It’s March 25, 2026. I’m currently wrapping up my first year of grad school! It’s been quite the fucking journey—questioning my belonging in higher education, questioning my own identity as a whole, coming to so many realizations of myself. I feel like I have been slowly developing into a different person. One that questions everything (even more than before), one that’s more critical of my knowledge and experiences, one that’s willing to grow.

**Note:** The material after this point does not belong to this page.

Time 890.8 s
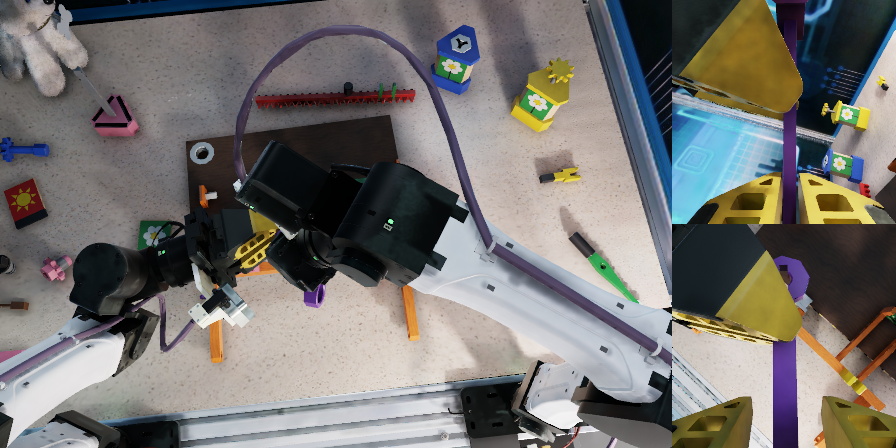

I’ve cried myself to sleep many nights questioning my own capabilities to finish this program. I’ve cried myself to sleep because I’ve been exhausted. I’ve cried myself to sleep questioning if I’m deserving to be in these spaces. I’ve cried myself to sleep wondering of the “what ifs…” I’ve cried myself to sleep from frustration of not understanding assignments. I’ve cried myself to sleep not understanding theories and frameworks. I’ve cried myself to sleep doubting my competence. I’ve cried myself to sleep not knowing if I’d have the mental capacity and strength to pursue a PhD once completing this master’s degree.
As I’m wrapping up my first year of grad school, I’ve learned so much not only about the material of this program, but most importantly of myself. When I feel like giving up and letting go, I remind myself of why I’m doing this, for who I’m doing this—myself. It’s about telling them “fuck you” and being in spaces they’d never be capable of being in.